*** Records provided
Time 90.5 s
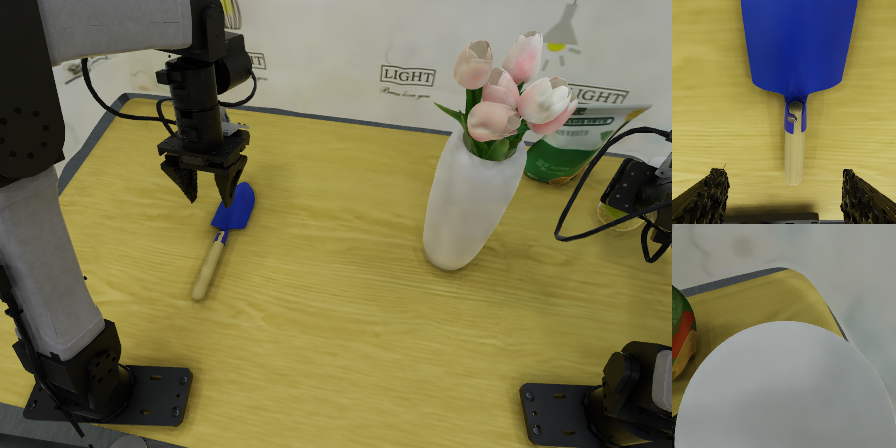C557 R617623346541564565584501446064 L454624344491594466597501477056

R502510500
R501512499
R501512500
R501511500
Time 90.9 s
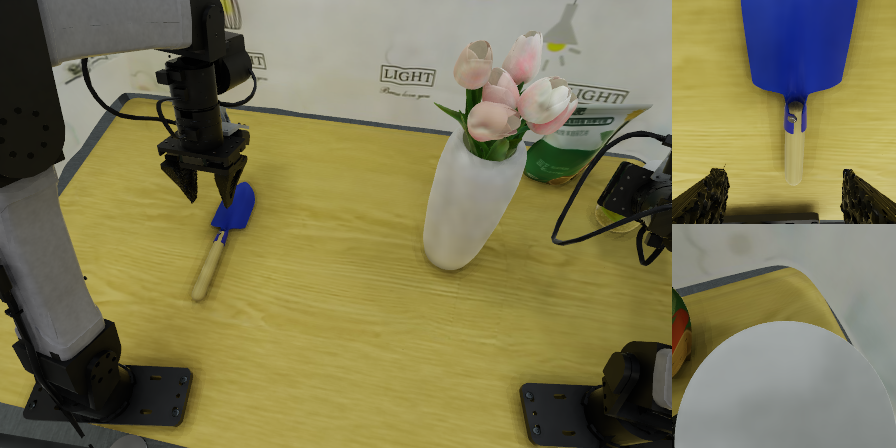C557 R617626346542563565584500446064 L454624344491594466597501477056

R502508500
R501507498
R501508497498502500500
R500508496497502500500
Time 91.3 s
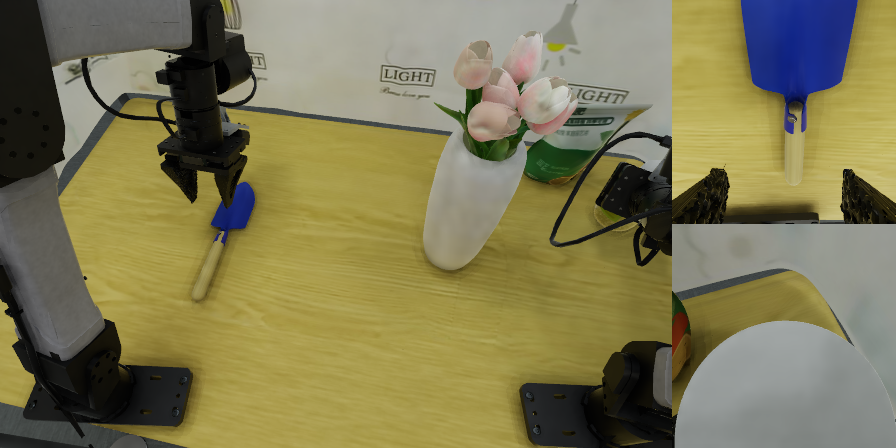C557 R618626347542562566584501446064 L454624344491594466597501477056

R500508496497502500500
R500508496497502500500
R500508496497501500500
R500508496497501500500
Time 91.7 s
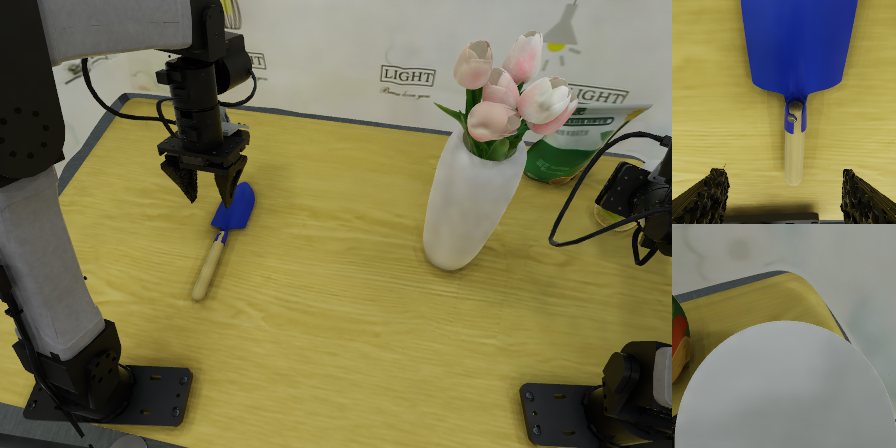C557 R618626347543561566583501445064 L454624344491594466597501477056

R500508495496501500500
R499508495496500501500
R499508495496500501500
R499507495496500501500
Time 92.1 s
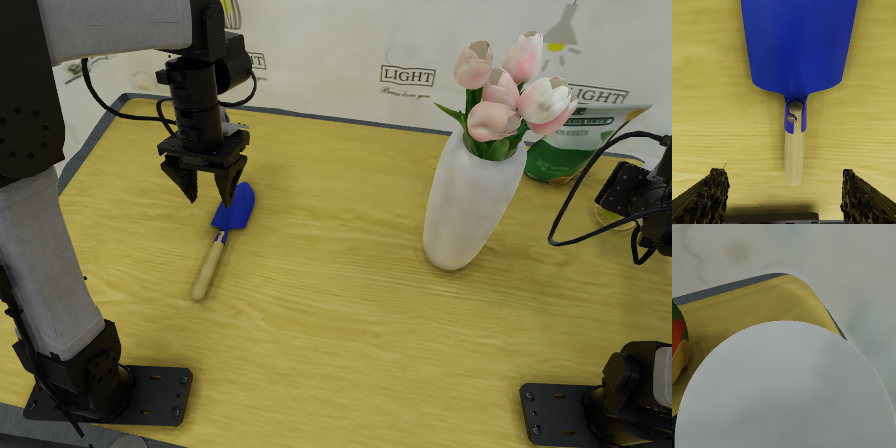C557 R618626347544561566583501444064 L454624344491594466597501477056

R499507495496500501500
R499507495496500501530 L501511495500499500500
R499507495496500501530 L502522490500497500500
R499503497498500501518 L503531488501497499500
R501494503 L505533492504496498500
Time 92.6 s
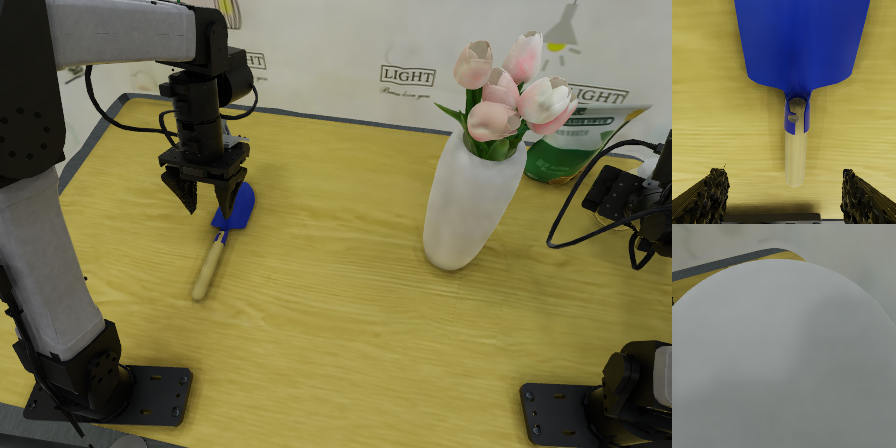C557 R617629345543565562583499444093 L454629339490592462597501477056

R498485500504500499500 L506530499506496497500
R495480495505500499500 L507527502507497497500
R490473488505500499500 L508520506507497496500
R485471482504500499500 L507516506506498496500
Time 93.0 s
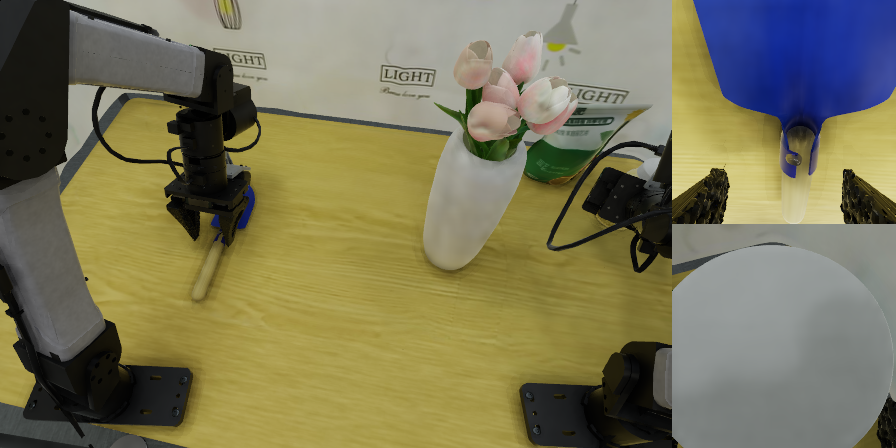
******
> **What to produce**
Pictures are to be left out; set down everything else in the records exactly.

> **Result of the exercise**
Time 90.5 s
C557 R617623346541564565584501446064 L454624344491594466597501477056

R502510500
R501512499
R501512500
R501511500
Time 90.9 s
C557 R617626346542563565584500446064 L454624344491594466597501477056

R502508500
R501507498
R501508497498502500500
R500508496497502500500
Time 91.3 s
C557 R618626347542562566584501446064 L454624344491594466597501477056

R500508496497502500500
R500508496497502500500
R500508496497501500500
R500508496497501500500
Time 91.7 s
C557 R618626347543561566583501445064 L454624344491594466597501477056

R500508495496501500500
R499508495496500501500
R499508495496500501500
R499507495496500501500
Time 92.1 s
C557 R618626347544561566583501444064 L454624344491594466597501477056

R499507495496500501500
R499507495496500501530 L501511495500499500500
R499507495496500501530 L502522490500497500500
R499503497498500501518 L503531488501497499500
R501494503 L505533492504496498500
Time 92.6 s
C557 R617629345543565562583499444093 L454629339490592462597501477056

R498485500504500499500 L506530499506496497500
R495480495505500499500 L507527502507497497500
R490473488505500499500 L508520506507497496500
R485471482504500499500 L507516506506498496500
Time 93.0 s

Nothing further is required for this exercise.